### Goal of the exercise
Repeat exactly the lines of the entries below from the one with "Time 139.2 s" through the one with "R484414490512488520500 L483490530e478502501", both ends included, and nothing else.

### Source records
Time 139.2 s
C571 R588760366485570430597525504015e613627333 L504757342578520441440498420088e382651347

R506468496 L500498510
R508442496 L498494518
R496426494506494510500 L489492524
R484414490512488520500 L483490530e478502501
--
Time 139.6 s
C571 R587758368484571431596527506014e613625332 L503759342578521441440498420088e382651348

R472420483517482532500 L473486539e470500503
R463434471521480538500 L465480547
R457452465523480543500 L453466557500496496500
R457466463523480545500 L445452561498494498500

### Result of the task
Time 139.2 s
C571 R588760366485570430597525504015e613627333 L504757342578520441440498420088e382651347

R506468496 L500498510
R508442496 L498494518
R496426494506494510500 L489492524
R484414490512488520500 L483490530e478502501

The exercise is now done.